It rained hard last night. We noticed the damp patch in the ceiling above the table but it was dark outside and the roof space too cramped for entry or even torchlight. This morning I realised I’d had a lucky escape. The laptop is still functioning. R. has been up on the roof. He’s bought and used a pair of tin-cutters. The builder has been summonsed
FB message of the morning: ‘Eat the day or it will eat you.’ I think it’s fair to say we ate each other. Here’s my small mouthful:
Starting with the blue thing and moving clockwise: that’s a recycling bin, bought this morning from the city council office, to replace the one we ran over several years ago (it worked but it was wonky). Also a roll of 100 city council doggy-doo bags, reputedly biodegradable (but not before you’ve carried them home in your hot little hand). I do think that wrapping dogshit in any kind of plastic is a retrograde step: it’ll compost quickly if flicked into the green belt or under a hedge. However, sometimes bagging’s the only way to go.

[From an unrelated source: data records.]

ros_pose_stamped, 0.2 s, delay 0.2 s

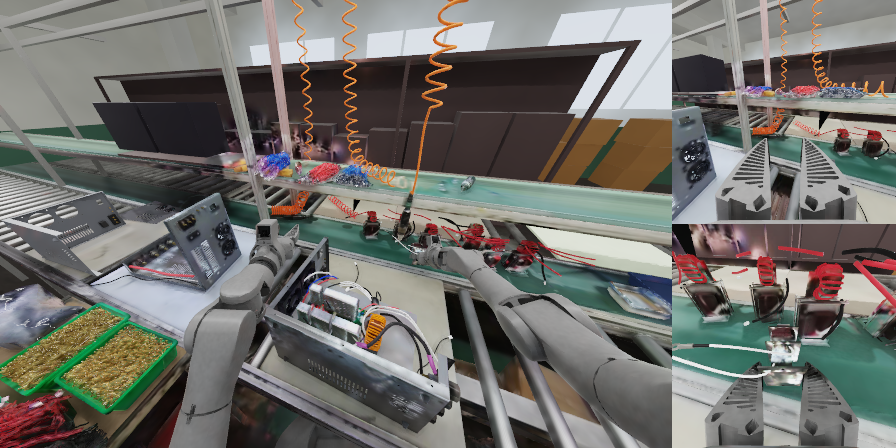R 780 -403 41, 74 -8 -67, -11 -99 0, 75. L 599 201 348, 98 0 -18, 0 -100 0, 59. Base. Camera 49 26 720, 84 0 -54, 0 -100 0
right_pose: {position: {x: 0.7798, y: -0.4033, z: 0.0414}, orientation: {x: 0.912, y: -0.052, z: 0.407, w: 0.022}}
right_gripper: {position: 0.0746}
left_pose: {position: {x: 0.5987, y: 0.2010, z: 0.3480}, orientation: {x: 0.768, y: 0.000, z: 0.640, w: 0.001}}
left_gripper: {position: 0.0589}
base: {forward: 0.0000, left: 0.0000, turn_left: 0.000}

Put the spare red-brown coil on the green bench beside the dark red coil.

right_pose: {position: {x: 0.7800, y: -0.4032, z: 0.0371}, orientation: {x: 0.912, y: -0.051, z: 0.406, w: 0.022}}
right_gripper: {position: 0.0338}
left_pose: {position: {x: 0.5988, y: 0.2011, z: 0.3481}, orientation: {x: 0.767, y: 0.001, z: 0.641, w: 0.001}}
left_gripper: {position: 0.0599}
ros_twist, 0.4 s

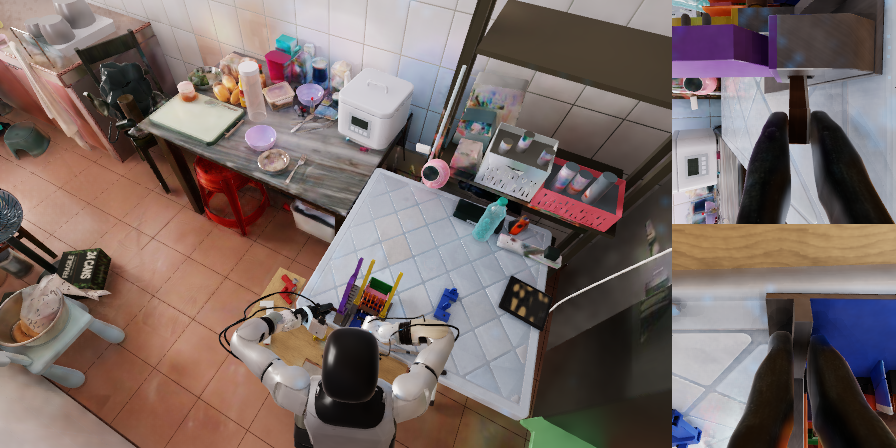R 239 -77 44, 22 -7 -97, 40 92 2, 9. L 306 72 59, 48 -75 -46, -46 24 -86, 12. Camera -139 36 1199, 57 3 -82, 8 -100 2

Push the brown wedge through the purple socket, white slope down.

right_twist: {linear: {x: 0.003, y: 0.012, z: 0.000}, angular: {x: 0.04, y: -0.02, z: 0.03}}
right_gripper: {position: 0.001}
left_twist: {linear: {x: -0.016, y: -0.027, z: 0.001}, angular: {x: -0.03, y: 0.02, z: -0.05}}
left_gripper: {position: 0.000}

I collected 100 beautiful business cards (from Ezyprint Solutions) for Michael to hand out as the author of Road Markings. I sewed them into 4 cloth pockets in order to make the package flat enough for ‘letter rate’, and posted them off to the USA in a recycled envelope bearing its original potato-cut hearts (how to alarm an author).
While out and about I bought an article not shown here for someone about to turn a year older than me. In the same shop I indulged in another fine-nibbed pen, used for the above. Then I went to fill up the petrol tank. This cost exactly the same as 100 full-colour, two-sided business cards.
A. was here so we sat one each end of the table to do our drawing and colouring. He was making a vivid recruitment poster for a new Dunedin-chapter Harry Potter Club. I was trying to make eggs ovoid.
We ate egg and chive sandwiches for lunch then, for our sins, J. had to make a chocolate cake without eggs. It turned out moist, dark and flat as a pizza base. Good though. Outside the sun shone on Peasgood Nonsuch and trumpeting lily alike.
E. and Z. joined us all for cake and summer tales. We laughed and cried a little because life is both hard and good and you have to chew it up as best you can.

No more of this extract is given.